Model evaluation can also be a potential source of bias. Testing a model’s performance, for instance, can introduce biases either by using already biased datasets for benchmarking or through the use of inappropriate statistical models.

Finally, bias can also creep in during the deployment of the AI/ML model in a real setting, mainly from the system’s users. For example, biases are introduced when a model is not used for the intended categories of images or configurations, or when a user becomes over-reliant on automation.

In addition to identifying and thoroughly explaining these sources of potential bias, the team suggests possible ways for their mitigation and best practices for implementing medical imaging AI/ML models.
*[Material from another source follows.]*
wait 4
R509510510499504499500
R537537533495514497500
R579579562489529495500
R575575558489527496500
The article, therefore, provides valuable insights to researchers, clinicians, and the general public on the limitations of AI/ML in medical imaging as well as a roadmap for their redressal in the near future. This, in turn, could facilitate a more equitable and just deployment of medical imaging AI/ML models in the future.
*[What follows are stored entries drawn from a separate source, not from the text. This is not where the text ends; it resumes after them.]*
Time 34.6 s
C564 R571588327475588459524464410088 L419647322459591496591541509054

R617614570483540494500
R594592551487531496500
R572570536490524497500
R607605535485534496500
About this artificial intelligence and machine learning research news

Author: Daneet Steffens
Source: SPIE
Contact: Daneet Steffens – SPIE
Image: The image is credited to Neuroscience News

Original Research: Open access.
“Toward fairness in artificial intelligence for medical image analysis: identification and mitigation of potential biases in the roadmap from data collection to model deployment” by K. Drukker et al. Journal of Medical Imaging

Abstract

Toward fairness in artificial intelligence for medical image analysis: identification and mitigation of potential biases in the roadmap from data collection to model deployment

Purpose

To recognize and address various sources of bias essential for algorithmic fairness and trustworthiness and to contribute to a just and equitable deployment of AI in medical imaging, there is an increasing interest in developing medical imaging-based machine learning methods, also known as medical imaging artificial intelligence (AI), for the detection, diagnosis, prognosis, and risk assessment of disease with the goal of clinical implementation. These tools are intended to help improve traditional human decision-making in medical imaging. However, biases introduced in the steps toward clinical deployment may impede their intended function, potentially exacerbating inequities. Specifically, medical imaging AI can propagate or amplify biases introduced in the many steps from model inception to deployment, resulting in a systematic difference in the treatment of different groups.

Approach

Our multi-institutional team included medical physicists, medical imaging artificial intelligence/machine learning (AI/ML) researchers, experts in AI/ML bias, statisticians, physicians, and scientists from regulatory bodies. We identified sources of bias in AI/ML, mitigation strategies for these biases, and developed recommendations for best practices in medical imaging AI/ML development.

Results

Five main steps along the roadmap of medical imaging AI/ML were identified: (1) data collection, (2) data preparation and annotation, (3) model development, (4) model evaluation, and (5) model deployment. Within these steps, or bias categories, we identified 29 sources of potential bias, many of which can impact multiple steps, as well as mitigation strategies.